The Catholic bishops of Australia have elected Archbishop Mark Coleridge of Brisbane to a second two-year term as president of the Australian Catholic Bishops Conference.
Archbishop Coleridge was ordained Auxiliary Bishop of Melbourne in 2002 and later became Archbishop of Canberra-Goulburn. Since 2012, he has served as Archbishop of Brisbane.
He was elected president of the Conference at its plenary meeting in May 2018 after previously serving as its vice-president for two years.
Sydney Archbishop Anthony Fisher OP was re-elected Conference vice-president, a role he also took on in May 2018.
“Archbishop Fisher and I have worked very closely over the past two years and I’m grateful that the bishops have backed our ongoing partnership,” Archbishop Coleridge said.

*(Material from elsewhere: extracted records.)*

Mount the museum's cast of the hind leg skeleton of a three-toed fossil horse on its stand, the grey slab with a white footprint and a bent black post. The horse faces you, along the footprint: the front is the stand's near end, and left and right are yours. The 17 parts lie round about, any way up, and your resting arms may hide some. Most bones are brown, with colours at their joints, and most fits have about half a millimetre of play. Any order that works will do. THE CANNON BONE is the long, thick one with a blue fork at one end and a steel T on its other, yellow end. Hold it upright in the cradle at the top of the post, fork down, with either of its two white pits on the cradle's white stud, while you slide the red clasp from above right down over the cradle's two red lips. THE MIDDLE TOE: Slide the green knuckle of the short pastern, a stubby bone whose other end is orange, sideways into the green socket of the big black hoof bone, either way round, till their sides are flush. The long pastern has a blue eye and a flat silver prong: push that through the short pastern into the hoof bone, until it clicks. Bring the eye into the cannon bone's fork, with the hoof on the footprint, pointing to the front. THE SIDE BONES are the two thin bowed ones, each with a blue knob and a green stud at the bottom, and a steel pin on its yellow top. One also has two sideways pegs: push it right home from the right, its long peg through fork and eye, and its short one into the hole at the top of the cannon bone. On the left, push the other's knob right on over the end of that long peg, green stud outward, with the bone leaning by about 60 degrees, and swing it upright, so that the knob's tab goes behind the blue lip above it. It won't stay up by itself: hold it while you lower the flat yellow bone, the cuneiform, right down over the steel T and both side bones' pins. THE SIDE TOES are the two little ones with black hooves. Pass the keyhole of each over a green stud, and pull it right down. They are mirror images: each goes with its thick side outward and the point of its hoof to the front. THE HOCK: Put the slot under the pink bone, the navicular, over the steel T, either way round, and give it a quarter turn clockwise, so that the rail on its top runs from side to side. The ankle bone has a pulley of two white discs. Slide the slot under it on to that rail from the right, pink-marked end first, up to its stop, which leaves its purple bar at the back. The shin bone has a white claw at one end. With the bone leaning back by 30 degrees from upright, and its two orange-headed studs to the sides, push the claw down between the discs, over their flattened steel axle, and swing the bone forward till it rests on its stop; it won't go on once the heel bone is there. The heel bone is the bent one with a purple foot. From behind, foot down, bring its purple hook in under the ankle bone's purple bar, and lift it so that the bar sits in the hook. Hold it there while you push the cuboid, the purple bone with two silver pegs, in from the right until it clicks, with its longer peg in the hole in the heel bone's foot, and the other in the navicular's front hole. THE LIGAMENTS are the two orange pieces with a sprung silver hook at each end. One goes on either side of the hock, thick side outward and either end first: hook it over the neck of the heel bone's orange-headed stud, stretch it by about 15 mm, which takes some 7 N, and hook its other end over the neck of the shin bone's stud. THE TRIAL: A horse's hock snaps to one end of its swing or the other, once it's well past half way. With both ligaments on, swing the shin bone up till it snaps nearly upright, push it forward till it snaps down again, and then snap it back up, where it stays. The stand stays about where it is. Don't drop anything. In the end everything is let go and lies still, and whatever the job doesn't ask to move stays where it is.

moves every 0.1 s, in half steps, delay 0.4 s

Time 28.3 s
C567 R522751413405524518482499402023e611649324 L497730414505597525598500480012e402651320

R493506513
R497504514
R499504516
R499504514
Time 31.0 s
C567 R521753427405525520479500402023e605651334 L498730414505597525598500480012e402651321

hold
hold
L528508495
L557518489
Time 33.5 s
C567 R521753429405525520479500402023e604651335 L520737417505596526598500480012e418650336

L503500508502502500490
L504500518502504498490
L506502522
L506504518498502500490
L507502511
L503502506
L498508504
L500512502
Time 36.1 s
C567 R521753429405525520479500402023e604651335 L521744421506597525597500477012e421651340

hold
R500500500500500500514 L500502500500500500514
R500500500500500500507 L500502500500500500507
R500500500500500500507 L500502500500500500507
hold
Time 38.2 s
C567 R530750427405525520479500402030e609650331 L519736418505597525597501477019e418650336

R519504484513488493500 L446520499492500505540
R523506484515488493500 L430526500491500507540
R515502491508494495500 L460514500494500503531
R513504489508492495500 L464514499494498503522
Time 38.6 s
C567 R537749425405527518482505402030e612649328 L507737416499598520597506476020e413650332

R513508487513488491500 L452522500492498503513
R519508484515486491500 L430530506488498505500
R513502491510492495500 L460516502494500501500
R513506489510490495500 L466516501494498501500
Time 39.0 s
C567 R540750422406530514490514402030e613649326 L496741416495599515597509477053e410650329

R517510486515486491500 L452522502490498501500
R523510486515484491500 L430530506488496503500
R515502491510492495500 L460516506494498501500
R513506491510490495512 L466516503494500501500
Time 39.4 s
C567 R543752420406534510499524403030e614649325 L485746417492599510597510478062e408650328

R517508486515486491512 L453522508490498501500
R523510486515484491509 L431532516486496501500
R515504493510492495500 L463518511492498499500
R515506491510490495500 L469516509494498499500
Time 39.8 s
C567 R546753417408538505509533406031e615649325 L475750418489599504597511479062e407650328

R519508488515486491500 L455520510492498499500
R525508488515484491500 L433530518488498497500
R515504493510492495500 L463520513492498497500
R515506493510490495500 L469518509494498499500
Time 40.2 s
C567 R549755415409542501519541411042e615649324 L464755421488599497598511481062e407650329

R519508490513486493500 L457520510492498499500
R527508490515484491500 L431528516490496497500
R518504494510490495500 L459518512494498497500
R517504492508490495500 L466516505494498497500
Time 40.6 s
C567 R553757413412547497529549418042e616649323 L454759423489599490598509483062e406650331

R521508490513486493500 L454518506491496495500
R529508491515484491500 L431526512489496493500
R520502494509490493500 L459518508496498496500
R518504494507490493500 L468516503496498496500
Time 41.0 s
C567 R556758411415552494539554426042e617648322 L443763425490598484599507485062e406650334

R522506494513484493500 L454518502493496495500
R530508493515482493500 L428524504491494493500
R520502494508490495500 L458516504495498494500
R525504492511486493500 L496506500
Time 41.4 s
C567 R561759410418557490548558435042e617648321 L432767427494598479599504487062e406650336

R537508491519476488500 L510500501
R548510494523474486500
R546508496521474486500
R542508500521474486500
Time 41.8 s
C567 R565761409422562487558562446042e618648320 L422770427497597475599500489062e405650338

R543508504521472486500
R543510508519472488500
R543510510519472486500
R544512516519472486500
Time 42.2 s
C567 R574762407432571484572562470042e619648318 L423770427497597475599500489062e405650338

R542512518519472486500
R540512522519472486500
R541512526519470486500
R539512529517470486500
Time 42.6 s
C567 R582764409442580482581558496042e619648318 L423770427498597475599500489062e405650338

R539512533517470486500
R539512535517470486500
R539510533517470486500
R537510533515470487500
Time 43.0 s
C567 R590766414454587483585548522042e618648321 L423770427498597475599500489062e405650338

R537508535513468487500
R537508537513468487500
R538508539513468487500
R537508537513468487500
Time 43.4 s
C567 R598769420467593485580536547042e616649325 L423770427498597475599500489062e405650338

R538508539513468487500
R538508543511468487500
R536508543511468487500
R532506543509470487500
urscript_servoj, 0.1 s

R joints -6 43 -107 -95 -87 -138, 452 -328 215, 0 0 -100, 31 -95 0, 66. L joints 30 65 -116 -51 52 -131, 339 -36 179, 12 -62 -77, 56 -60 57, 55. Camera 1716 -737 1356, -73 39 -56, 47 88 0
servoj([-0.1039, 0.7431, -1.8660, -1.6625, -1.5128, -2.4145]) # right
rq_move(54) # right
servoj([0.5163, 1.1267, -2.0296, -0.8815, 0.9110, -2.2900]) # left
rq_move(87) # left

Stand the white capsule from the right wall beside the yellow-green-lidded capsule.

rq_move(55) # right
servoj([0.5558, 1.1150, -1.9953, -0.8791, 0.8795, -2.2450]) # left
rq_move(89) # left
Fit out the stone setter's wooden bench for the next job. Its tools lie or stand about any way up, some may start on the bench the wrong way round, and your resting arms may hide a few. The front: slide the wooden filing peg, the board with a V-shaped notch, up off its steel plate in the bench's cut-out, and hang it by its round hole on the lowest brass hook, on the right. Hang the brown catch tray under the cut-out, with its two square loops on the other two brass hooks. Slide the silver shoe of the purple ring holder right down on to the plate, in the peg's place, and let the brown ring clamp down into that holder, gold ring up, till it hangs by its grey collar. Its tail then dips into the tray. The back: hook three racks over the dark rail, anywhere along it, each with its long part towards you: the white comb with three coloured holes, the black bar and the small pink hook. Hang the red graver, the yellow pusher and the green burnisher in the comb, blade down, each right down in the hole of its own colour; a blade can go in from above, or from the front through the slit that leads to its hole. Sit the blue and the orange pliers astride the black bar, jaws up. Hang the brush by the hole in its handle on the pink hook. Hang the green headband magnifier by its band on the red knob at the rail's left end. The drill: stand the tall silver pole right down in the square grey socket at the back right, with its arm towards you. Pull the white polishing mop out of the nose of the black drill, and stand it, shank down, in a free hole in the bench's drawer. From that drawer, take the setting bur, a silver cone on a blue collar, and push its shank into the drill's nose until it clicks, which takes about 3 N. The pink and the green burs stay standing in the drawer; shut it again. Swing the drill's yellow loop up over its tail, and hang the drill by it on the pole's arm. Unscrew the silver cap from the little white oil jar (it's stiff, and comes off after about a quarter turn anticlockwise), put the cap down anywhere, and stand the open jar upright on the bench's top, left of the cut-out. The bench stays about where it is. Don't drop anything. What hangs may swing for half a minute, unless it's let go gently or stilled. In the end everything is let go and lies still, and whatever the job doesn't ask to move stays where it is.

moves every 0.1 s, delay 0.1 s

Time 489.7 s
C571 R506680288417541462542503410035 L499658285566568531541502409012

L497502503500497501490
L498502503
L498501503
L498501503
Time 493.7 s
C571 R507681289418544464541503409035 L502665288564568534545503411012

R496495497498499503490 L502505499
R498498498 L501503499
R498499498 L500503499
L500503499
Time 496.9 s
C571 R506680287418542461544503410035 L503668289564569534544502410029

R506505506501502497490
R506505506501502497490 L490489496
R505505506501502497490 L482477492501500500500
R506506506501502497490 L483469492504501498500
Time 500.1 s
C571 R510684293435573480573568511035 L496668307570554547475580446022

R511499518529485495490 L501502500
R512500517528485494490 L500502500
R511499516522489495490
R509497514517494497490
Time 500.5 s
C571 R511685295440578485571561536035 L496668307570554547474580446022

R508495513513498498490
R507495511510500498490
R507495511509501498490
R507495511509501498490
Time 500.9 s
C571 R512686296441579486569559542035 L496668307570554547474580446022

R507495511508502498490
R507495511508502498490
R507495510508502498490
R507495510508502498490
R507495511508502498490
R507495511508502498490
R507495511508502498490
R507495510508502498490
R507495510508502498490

“As a Conference, we have faced a number of big challenges over the past two years, including preparing for the Plenary Council and considering how the People of God in Australia can walk together into the future, especially now in the wake of the COVID-19 crisis.
“The Church’s implementation of policies and protocols that prioritise child safety and offer a just and compassionate response to victims and survivors of abuse has also been a crucial focus.
“Much has been done and the bishops will consider further steps during our plenary meeting over the next few days.”
Archbishop Fisher also cited the benefit of continuity at a pivotal time in the Church’s history, saying “when we have medium- and long-term initiatives to carry out, it’s good to have settled leaders supported by a group of bishops with shared aspirations”.
Four members of the Permanent Committee of the Bishops Conference were also elected today: Perth Archbishop Timothy Costelloe SDB; Toowoomba Bishop Robert McGuckin; Adelaide Archbishop-Designate Patrick O’Regan; and Maronite Bishop of Australia Antoine-Charbel Tarabay.
Archbishop Peter A. Comensoli of Melbourne and Port Pirie Bishop Greg O’Kelly SJ, elected in May 2019, are continuing members of the Permanent Committee.
The almost 40 members of the Australian Catholic Bishops Conference opened their biannual plenary meeting on May 8 using videoconferencing technology.